Une augmentation des ventes de la production « verte » pourrait créer 49 000 emplois.

Une augmentation des ventes de la production "verte" pourrait créer 49 000 emplois.

La Nova SBE, soutenue par Rega Energy, affirme que « la certification environnementale constitue le mécanisme de conversion qui permet de transformer les coûts de décarbonisation en avantage compétitif mesurable ».

Selon l’étude, « il existe une disposition à payer réelle et documentée », avec des « produits certifiés obtenant des primes de prix entre 5% et 17%, comme le démontrent de multiples études ».

Ainsi, « l’impact macroéconomique de la production verte dans les secteurs faisant partie du CELE [Commerce Européen de Licence d’Émission] est substantiel », indiquant qu’une « augmentation de 25% des ventes des secteurs analysés générerait 9.611 millions d’euros de PIB additionnel (soit 0,8% du PIB), et environ 49.000 emplois (soit 1% de l’emploi) ».
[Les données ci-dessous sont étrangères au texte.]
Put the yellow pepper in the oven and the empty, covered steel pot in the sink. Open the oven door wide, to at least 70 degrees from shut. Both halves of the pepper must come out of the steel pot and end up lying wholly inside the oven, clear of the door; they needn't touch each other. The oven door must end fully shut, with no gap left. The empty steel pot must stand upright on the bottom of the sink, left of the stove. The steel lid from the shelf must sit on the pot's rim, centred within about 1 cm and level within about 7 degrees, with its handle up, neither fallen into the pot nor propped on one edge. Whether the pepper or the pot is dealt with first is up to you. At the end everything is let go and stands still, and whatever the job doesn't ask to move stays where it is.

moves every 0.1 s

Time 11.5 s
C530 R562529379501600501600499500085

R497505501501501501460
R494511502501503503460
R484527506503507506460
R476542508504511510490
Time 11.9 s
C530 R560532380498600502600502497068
De plus, l’étude portant sur ces secteurs, notamment les produits minéraux non métalliques, les produits chimiques et fibres synthétiques, et les industries métallurgiques de base, conclut que les recettes fiscales dans le même scénario (augmentation de 25% des ventes) pourraient atteindre 647 millions d’euros.
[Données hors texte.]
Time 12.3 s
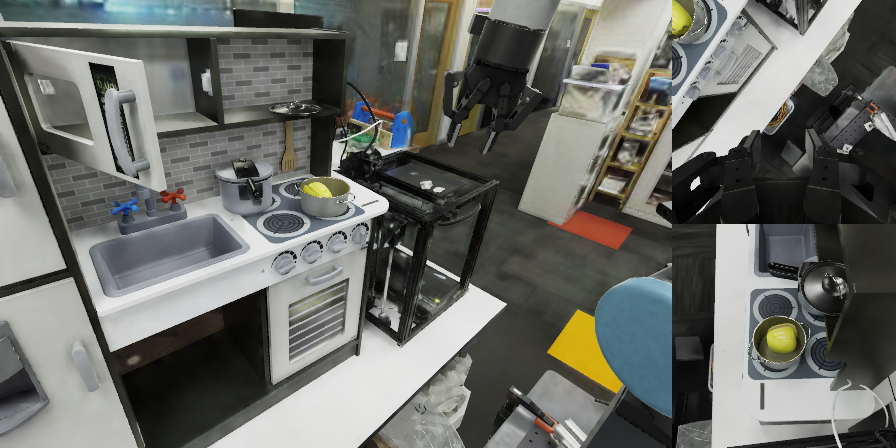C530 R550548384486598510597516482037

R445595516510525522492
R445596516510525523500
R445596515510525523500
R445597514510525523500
D’après le document, le Portugal « dispose d’avantages structurels » dans ce domaine, comme « la matrice énergétique renouvelable compétitive, la main-d’œuvre qualifiée, le système de Garanties d’Origine et la marque Portugal », qui « positionnent le pays pour capturer de la valeur dans cette transition ».

« La certification environnementale constitue le mécanisme qui convertit les coûts de décarbonisation en avantage compétitif, avec création de valeur partagée », lit-on dans l’étude, qui souligne également la « croissance économique et les recettes fiscales pour l’État », ainsi que des primes de prix et une différenciation pour l’industrie et une information crédible pour les consommateurs.

L’étude recommande également à l’industrie portugaise d’assumer « un rôle actif dans la création d’un label national — ‘Made in Portugal, Made Sustainable' » pour l’accès à « des espaces différenciés de la distribution où les consommateurs cherchent et paient pour des produits durables ».